Christophe Foltzer | 15 juin 2015
Christophe Foltzer | 15 juin 2015

Dans le monde du jeu vidéo des années 90, il y a clairement eu un avant et un après Doom. A l'occasion de la présentation du nouveau volet à l'E3 2015, nous vous proposons de revenir sur cette saga culte.

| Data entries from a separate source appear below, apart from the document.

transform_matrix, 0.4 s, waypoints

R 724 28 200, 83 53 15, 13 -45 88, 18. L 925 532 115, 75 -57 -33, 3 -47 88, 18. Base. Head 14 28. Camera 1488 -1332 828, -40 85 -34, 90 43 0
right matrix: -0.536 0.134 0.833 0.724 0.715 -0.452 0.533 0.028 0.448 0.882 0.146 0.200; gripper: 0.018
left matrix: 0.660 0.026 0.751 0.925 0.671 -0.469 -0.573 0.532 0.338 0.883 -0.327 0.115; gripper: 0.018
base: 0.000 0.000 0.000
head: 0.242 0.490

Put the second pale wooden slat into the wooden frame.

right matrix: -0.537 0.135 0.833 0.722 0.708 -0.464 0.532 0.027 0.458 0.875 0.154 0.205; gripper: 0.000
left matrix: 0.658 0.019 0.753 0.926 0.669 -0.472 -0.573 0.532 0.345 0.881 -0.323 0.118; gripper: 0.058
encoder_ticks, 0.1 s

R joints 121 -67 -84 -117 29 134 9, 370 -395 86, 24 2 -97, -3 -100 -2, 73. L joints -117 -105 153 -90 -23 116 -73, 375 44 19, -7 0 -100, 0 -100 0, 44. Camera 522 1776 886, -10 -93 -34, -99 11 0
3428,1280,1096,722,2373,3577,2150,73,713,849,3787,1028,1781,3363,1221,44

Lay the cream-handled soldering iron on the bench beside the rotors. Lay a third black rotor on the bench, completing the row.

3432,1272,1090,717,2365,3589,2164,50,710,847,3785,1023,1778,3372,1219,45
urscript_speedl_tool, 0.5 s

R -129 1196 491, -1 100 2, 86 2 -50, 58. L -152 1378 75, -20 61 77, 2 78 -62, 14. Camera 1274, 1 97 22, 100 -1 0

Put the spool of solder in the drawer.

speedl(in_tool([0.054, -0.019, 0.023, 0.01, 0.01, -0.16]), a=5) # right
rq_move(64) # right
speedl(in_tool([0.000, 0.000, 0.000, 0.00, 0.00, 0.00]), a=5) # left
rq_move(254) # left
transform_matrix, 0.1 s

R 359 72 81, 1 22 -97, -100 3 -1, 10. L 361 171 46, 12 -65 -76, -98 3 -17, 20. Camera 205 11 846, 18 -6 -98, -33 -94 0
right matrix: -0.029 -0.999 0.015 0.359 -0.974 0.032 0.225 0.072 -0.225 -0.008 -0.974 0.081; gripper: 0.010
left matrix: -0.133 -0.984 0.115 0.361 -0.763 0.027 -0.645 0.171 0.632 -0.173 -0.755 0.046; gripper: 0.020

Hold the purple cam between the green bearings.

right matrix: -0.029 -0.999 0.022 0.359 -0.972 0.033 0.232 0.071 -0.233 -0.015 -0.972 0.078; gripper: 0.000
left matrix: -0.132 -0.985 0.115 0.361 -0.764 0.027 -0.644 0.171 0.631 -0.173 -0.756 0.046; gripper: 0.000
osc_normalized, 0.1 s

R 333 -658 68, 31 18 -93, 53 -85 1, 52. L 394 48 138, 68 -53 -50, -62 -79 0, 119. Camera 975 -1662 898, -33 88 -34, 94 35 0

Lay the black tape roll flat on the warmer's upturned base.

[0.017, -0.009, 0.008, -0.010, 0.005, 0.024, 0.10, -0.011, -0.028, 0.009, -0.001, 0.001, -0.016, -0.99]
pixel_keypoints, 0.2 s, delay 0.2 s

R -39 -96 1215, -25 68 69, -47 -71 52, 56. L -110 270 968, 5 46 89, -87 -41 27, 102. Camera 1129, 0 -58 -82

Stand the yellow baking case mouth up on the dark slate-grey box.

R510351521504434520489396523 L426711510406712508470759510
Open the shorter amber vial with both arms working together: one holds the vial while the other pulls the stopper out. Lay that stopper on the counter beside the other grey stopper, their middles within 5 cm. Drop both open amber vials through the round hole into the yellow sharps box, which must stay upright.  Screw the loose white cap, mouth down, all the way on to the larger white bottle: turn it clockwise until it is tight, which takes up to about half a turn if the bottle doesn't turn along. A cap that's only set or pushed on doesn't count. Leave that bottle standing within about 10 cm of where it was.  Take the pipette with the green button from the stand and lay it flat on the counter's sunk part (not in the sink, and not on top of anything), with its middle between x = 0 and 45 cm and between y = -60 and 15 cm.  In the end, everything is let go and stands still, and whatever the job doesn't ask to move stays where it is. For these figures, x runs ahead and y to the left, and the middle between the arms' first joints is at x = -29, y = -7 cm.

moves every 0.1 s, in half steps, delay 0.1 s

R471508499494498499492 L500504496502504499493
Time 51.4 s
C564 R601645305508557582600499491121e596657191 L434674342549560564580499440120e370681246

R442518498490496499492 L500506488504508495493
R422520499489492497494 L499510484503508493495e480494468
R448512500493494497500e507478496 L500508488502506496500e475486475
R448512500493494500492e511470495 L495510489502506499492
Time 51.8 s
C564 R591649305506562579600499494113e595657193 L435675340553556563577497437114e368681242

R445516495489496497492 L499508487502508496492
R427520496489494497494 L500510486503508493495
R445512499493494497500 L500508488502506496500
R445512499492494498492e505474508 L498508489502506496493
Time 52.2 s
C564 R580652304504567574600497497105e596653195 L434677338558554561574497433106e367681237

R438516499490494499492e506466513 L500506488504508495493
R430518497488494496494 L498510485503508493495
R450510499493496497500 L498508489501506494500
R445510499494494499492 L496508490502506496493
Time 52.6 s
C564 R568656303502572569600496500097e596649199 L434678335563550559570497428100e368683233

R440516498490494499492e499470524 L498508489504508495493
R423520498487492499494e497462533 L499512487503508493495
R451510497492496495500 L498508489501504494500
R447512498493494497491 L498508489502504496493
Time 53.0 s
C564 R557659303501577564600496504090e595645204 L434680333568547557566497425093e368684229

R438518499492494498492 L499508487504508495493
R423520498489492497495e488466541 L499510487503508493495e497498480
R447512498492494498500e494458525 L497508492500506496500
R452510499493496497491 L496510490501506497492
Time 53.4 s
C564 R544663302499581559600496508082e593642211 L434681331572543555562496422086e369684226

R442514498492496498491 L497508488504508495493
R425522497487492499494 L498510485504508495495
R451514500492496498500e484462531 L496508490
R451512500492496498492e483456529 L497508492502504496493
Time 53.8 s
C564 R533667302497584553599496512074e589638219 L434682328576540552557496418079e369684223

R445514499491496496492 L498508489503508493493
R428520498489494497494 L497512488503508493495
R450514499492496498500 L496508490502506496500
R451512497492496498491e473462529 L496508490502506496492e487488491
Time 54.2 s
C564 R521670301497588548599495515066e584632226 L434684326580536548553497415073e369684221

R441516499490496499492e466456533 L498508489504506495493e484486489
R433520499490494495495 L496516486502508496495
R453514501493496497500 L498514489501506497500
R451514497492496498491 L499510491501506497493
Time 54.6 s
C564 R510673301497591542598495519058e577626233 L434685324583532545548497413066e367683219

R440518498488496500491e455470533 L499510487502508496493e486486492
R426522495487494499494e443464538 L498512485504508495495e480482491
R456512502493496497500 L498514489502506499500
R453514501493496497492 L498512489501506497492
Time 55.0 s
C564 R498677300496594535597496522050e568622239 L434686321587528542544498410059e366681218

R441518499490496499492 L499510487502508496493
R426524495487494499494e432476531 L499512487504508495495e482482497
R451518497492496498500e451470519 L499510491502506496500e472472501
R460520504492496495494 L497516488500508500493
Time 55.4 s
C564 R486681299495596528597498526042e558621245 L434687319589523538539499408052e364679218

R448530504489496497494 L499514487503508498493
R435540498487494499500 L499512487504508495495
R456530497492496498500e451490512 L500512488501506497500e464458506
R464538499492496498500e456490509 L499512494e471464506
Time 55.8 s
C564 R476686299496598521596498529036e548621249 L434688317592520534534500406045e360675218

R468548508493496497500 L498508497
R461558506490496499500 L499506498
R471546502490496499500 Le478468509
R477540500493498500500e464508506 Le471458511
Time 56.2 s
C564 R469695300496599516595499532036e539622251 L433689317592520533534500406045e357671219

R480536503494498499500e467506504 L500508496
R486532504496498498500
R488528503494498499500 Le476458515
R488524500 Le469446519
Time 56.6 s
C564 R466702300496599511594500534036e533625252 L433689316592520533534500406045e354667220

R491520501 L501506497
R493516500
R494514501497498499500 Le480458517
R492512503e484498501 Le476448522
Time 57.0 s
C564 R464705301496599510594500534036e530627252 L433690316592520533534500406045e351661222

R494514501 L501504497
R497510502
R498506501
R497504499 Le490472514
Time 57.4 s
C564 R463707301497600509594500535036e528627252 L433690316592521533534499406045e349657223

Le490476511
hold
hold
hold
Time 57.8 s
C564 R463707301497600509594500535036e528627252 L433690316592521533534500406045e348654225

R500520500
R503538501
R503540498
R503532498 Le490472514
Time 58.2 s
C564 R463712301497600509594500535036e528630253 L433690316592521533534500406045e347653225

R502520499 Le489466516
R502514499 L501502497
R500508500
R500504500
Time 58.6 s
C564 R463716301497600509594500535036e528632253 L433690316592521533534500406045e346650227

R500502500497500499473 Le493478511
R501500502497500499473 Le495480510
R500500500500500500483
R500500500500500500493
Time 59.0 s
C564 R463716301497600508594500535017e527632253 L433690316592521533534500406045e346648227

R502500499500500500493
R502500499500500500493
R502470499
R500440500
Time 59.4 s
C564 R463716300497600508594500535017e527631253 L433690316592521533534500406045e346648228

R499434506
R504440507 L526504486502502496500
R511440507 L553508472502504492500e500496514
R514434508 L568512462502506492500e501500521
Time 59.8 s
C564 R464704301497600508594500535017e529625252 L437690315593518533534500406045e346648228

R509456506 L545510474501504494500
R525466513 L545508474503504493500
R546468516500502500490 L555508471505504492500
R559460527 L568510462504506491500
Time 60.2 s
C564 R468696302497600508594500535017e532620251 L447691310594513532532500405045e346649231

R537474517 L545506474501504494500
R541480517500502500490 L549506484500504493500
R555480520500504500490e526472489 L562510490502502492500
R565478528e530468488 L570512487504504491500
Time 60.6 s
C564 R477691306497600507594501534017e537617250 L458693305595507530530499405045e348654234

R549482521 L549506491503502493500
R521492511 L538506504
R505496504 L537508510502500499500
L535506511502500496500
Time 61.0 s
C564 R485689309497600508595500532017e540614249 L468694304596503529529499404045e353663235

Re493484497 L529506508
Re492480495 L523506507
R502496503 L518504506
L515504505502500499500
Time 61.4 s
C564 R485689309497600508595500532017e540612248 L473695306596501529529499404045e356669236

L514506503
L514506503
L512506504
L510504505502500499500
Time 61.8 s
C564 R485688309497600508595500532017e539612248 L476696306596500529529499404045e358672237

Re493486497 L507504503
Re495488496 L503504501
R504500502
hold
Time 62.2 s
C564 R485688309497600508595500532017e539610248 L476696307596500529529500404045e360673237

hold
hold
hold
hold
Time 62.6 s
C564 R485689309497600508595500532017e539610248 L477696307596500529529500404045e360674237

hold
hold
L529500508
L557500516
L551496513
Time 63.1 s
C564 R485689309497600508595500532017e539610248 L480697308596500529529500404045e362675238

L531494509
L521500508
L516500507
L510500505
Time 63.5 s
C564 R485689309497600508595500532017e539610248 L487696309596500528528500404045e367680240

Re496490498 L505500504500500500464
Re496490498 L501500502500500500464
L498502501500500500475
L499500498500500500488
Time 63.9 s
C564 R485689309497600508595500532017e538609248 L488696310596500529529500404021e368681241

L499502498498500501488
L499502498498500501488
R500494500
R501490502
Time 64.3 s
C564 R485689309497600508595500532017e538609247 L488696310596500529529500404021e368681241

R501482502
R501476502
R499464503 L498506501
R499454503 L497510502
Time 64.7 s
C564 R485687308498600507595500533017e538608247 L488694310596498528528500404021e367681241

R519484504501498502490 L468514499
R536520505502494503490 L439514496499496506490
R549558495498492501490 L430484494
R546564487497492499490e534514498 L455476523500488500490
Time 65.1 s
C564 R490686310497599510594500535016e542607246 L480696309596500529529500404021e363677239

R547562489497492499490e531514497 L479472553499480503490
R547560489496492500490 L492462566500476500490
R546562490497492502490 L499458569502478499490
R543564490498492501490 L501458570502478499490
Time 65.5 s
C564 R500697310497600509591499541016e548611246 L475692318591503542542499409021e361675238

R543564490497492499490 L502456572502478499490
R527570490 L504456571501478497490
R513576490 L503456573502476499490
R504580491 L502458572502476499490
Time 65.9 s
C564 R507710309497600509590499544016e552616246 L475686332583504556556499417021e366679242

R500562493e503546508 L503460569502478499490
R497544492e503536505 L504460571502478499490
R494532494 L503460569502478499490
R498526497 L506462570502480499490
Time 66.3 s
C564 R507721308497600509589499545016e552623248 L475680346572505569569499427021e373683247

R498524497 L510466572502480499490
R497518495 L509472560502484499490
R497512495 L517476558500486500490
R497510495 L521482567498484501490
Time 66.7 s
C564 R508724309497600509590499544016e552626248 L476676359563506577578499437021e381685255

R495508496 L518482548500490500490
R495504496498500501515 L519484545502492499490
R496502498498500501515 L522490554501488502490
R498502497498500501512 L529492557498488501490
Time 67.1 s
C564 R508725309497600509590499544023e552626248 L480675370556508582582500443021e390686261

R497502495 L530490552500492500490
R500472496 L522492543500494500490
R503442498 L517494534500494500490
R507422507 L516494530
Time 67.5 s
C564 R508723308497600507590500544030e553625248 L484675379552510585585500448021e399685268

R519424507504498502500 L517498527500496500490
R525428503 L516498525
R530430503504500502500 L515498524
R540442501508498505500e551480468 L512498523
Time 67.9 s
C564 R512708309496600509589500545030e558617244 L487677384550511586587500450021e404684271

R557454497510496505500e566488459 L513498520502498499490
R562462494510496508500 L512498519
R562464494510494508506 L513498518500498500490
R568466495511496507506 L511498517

Le grand-père : Wolfenstein 3D

Quand, en 1992, John Carmack et John Romero, les patrons d'Id Software, décident de reprendre un vieux jeu tombé dans l'oubli, Castle Wolfenstein, le jeu vidéo PC n'est pas le plus développé du monde. Bien entendu, le développeur a déjà fait forte sensation avec sa série des Commander Keen, mais il souhaite à présent créer un titre qui fera date. Et c'est quasiment ce qu'ils parviendront à faire avec Wolfenstein 3D, leur premier jeu plongeant dans la 3ème dimension. Situé durant la Seconde Guerre Mondiale, le titre propose au joueur d'incarner le soldat Blascowicz, prisonnier du château Wolfenstein, QG des nazis et de s'échapper, l'arme au poing. Il devra déambuler dans de longs couloirs et tuer tout ce qui bouge, récuprer les trésors du Reich pour espérer survivre.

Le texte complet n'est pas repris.